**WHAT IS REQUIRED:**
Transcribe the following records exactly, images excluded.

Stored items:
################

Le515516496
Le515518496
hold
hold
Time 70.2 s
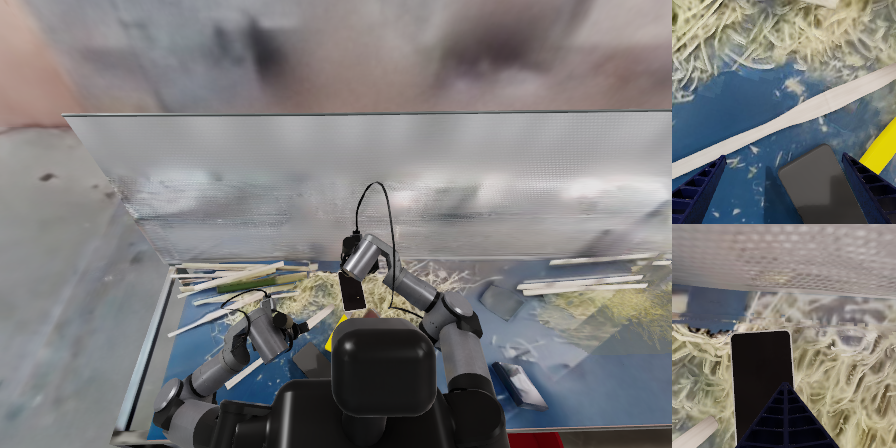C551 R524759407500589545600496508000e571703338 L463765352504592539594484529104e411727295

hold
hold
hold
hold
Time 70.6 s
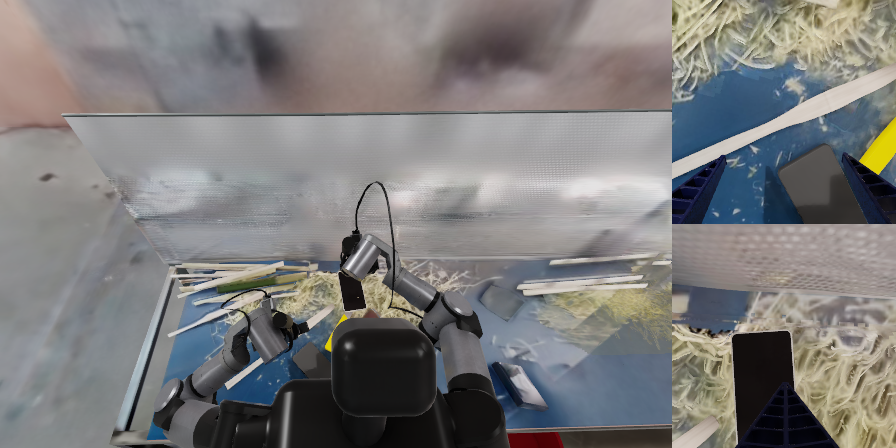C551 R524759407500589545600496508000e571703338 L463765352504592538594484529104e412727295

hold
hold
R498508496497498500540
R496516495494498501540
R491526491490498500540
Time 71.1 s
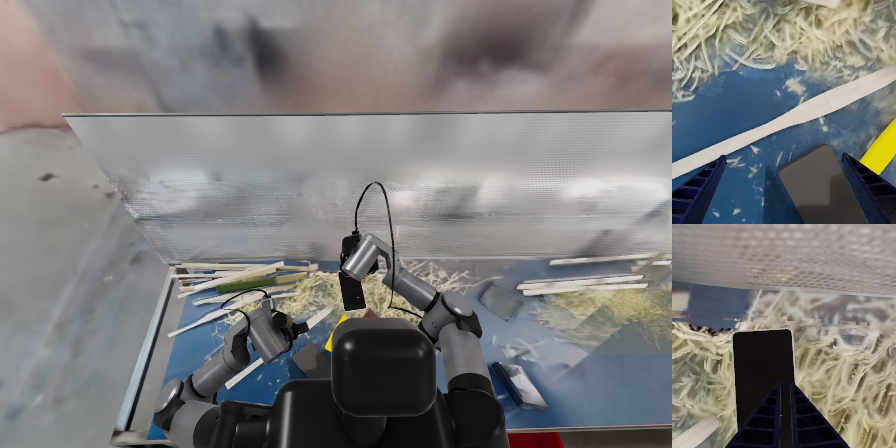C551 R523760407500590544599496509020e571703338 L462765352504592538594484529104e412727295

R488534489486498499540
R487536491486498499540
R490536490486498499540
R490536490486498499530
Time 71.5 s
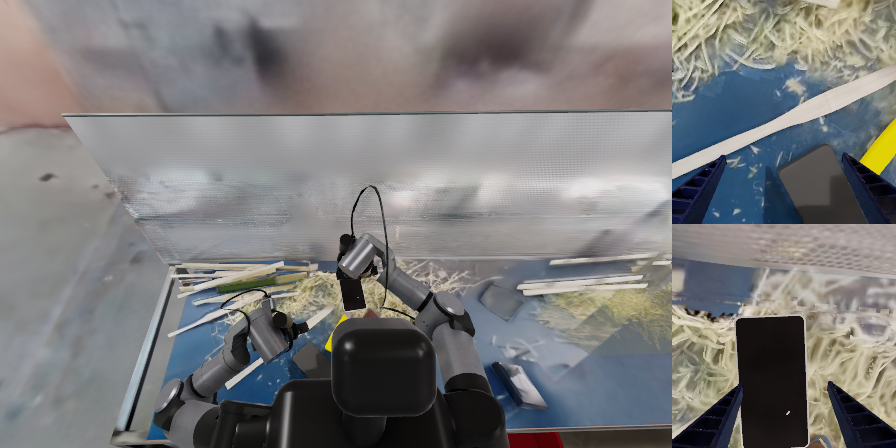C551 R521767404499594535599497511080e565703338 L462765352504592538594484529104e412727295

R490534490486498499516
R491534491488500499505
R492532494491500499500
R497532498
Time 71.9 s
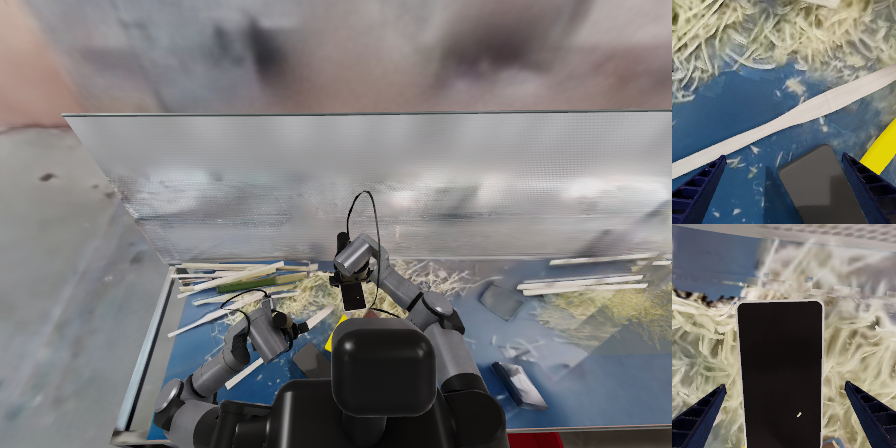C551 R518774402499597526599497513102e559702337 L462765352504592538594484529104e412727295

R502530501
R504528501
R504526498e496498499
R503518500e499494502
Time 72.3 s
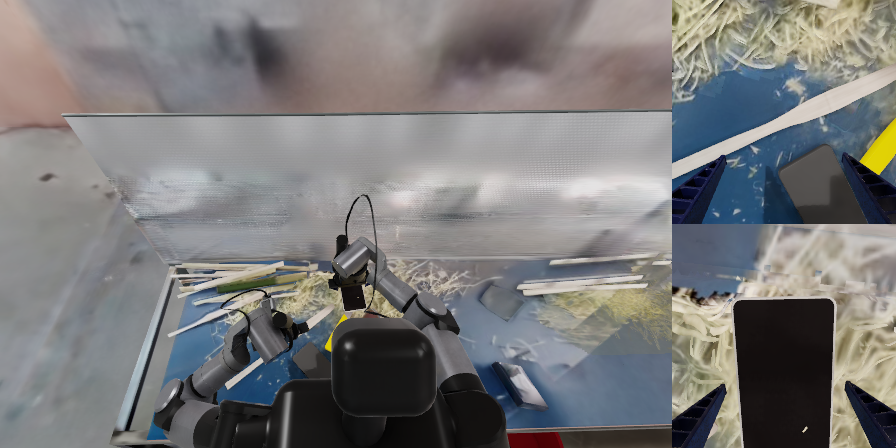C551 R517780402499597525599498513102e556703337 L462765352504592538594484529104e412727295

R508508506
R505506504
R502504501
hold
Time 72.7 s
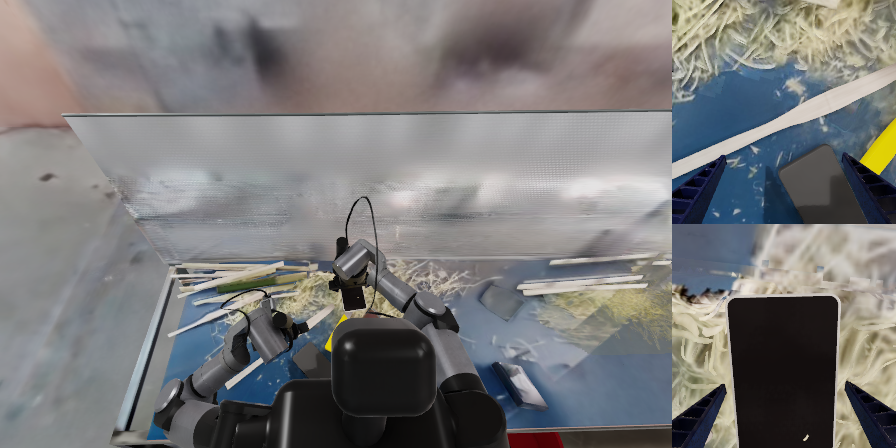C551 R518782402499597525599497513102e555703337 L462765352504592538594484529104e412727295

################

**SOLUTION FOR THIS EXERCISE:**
Le515516496
Le515518496
hold
hold
Time 70.2 s
C551 R524759407500589545600496508000e571703338 L463765352504592539594484529104e411727295

hold
hold
hold
hold
Time 70.6 s
C551 R524759407500589545600496508000e571703338 L463765352504592538594484529104e412727295

hold
hold
R498508496497498500540
R496516495494498501540
R491526491490498500540
Time 71.1 s
C551 R523760407500590544599496509020e571703338 L462765352504592538594484529104e412727295

R488534489486498499540
R487536491486498499540
R490536490486498499540
R490536490486498499530
Time 71.5 s
C551 R521767404499594535599497511080e565703338 L462765352504592538594484529104e412727295

R490534490486498499516
R491534491488500499505
R492532494491500499500
R497532498
Time 71.9 s
C551 R518774402499597526599497513102e559702337 L462765352504592538594484529104e412727295

R502530501
R504528501
R504526498e496498499
R503518500e499494502
Time 72.3 s
C551 R517780402499597525599498513102e556703337 L462765352504592538594484529104e412727295

R508508506
R505506504
R502504501
hold
Time 72.7 s
C551 R518782402499597525599497513102e555703337 L462765352504592538594484529104e412727295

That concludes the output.